Десятый | страница 49
Она сказала то, что напрашивалось:
— Вы могли потребовать пережеребьевки.
— Мадемуазель, — ответил Каросс, — тогда я думал, что он вылез вперед по оплошности. Где дело идет о жизни и смерти, нельзя наказывать человека за маленькую оплошность.
— И, однако, вы воспользовались возможностью купить себе жизнь.
Он понимал, что играет противоречивый образ, в котором одно не вяжется с другим, тут, чтобы покорить публику, нужно подпустить сантиментов.
— Мадемуазель, — патетически произнес он, — вы многого не знаете. Этот Шарло все истолковал в дурную сторону. Ваш брат был очень болен.
— Я знаю.
Он чуть не охнул от такой удачи: что ни скажет, все в точку. И тут он немного разошелся:
— Как он любил вас! Как беспокоился о том, что с вами будет после его смерти! Бывало, покажет мне вашу фотографию…
— У него не было фотографии.
— Это меня удивляет. — На самом деле это его не удивило, а совершенно ошарашило: он уже было совсем уверился в успехе. Однако он быстро нашелся: — Он всегда показывал мне одну фотографию, это был снимок из газеты: уличная сценка, красивая девушка, наполовину скрытая в толпе. Теперь я понимаю, это были не вы, а какая-то девушка, как он считал, похожая на вас. Потому он хранил этот обрывок, смотрел и воображал, будто… В тюрьме люди ведут себя странно, мадемуазель. Когда он попросил меня продать ему бумажку с крестом, я…
— Да нет же, — перебила его она, — нет! У вас слишком все выходит гладко. Он попросил вас?.. Не так это было.
Он сокрушенно покачал головой:
— Вам наговорили на меня, мадемуазель. Я виновен, спору нет, но разве я вернулся бы сюда, если бы был настолько виновен, как выставляет меня он?
— Это не он, не Шарло. Мне рассказывал человек, который прислал завещание и остальные документы. Мэр Буржа.

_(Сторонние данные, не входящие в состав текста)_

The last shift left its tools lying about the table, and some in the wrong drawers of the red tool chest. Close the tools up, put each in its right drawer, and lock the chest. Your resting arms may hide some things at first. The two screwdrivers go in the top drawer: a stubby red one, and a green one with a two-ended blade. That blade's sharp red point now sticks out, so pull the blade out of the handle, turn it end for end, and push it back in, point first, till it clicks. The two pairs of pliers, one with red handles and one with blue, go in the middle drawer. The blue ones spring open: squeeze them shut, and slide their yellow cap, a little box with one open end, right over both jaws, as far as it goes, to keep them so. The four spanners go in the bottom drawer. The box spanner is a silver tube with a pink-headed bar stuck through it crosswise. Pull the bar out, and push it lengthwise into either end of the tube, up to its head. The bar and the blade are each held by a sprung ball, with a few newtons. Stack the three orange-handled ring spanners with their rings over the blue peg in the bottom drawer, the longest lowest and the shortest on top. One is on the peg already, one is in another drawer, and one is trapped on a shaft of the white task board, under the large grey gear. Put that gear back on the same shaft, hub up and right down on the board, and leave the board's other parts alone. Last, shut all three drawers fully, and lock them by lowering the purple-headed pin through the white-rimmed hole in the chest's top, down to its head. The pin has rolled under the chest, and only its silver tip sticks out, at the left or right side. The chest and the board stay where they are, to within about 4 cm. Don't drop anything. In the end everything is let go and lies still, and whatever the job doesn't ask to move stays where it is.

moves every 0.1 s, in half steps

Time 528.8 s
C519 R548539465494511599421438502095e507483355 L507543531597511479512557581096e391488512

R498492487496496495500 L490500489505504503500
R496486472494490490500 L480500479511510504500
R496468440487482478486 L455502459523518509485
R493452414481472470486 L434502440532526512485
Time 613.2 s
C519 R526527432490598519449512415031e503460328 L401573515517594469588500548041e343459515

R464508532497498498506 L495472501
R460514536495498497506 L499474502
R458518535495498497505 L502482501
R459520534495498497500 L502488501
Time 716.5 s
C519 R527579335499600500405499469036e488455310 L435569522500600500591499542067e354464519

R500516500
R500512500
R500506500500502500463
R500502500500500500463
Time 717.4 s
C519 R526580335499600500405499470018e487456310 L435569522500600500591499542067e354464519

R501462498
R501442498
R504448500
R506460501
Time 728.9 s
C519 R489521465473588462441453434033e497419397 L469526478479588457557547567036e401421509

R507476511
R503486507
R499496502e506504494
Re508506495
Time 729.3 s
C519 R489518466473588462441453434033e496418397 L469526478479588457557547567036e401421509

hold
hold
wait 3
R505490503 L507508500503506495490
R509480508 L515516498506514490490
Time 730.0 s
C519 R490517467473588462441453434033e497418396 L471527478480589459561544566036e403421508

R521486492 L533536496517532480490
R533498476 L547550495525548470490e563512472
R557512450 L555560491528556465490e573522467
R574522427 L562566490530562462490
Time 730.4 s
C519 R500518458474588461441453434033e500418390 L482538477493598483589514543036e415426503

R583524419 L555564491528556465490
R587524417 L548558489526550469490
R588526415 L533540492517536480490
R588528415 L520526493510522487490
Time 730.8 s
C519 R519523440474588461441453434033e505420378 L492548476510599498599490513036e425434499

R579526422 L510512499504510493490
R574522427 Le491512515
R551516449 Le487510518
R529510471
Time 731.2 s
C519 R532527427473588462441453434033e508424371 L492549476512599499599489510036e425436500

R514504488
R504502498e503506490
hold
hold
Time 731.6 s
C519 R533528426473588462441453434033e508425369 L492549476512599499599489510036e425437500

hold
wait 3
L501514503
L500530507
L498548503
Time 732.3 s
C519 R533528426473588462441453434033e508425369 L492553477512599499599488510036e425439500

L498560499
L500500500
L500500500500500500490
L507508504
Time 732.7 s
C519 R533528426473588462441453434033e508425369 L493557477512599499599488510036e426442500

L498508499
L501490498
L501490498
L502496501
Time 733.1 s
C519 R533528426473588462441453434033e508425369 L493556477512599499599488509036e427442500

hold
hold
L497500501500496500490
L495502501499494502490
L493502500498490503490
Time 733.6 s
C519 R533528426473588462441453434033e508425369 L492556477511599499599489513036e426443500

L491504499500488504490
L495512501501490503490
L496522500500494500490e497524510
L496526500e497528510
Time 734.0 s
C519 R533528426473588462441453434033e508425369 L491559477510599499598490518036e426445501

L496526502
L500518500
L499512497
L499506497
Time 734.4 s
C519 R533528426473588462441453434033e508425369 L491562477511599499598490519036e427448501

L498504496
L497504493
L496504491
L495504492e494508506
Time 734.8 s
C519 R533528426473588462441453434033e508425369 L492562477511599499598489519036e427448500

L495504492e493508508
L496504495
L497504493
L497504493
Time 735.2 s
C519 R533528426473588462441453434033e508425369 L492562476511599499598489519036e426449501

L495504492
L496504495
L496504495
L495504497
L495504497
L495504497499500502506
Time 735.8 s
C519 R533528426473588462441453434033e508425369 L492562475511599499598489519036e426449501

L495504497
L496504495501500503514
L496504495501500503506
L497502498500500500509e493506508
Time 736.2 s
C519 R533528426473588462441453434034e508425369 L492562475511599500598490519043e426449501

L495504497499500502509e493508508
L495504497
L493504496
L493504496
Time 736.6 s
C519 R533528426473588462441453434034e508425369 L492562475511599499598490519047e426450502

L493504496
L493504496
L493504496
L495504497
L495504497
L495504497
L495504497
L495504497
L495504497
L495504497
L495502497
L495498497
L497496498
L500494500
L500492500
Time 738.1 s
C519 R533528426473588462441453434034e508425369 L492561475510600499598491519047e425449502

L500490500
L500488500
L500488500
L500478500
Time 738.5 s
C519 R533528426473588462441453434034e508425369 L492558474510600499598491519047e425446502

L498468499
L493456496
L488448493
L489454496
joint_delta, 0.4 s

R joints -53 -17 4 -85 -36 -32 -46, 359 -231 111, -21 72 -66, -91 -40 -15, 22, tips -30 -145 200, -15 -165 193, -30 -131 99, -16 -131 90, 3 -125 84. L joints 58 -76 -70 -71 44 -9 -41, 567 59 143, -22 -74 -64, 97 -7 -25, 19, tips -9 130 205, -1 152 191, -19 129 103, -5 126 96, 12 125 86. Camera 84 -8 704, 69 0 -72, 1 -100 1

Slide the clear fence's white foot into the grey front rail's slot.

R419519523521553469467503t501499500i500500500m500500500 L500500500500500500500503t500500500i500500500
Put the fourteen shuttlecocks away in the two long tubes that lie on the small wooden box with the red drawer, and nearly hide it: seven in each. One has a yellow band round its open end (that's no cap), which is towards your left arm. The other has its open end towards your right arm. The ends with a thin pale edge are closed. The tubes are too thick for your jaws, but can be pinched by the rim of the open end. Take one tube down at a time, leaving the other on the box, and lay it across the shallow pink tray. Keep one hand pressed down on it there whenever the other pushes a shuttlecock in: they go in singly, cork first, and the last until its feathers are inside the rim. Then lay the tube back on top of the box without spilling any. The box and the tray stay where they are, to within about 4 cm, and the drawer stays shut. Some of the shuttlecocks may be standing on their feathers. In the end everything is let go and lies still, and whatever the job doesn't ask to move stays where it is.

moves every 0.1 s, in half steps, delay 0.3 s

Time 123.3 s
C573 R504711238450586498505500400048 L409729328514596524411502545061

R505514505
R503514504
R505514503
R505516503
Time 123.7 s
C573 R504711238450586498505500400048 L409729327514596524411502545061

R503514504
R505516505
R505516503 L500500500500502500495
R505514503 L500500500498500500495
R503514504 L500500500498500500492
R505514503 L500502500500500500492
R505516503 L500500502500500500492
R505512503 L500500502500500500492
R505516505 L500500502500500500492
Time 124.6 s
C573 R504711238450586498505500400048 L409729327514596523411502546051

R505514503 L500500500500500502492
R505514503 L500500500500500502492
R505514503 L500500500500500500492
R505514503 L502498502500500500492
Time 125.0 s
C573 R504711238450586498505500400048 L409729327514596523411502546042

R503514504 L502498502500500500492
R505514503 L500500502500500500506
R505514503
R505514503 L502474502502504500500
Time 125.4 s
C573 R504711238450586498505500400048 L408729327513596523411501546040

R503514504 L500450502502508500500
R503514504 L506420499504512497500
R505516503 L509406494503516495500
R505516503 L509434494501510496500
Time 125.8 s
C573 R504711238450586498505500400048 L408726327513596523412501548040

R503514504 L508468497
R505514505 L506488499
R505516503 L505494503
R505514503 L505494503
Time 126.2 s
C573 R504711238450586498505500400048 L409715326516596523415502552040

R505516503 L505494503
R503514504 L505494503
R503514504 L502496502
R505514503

— Ни слова больше, мадемуазель. Эти двое — сообщники. Это сговор. Теперь мне все понятно.
— А мне нет. К сожалению.
— Они в тюрьме все время держались вместе, водой не разольешь. — С замиранием сердца он произнес: — А теперь прощайте, мадемуазель. И благослови вас Бог. — Слово «Dieu» он выговорил с оттяжкой, любовно, он и в самом деле его любил, как одно из самых действенных во всем арсенале сентиментального лицедейства. «Благослови Бог», «Бог свидетель», «Бог простит» — все эти велеречивые, заезженные фразы драпировались вокруг слова «Dieu» картинными складками. Каросс повернулся и замедленно шагнул к двери.
— А последние слова Мишеля?
16
Облокотясь на забор, Каросс наблюдал за маленькой фигуркой, приближавшейся через поле со стороны Сен-Жана. Он стоял в непринужденной позе человека, отдыхающего в собственном саду; один раз он даже хохотнул негромко в ответ на какую-то пришедшую ему в голову мысль, но когда фигура приблизилась настолько, что можно было безошибочно узнать в ней Шарло, непринужденность Каросса сменилась некоторой настороженностью, напряжением ума.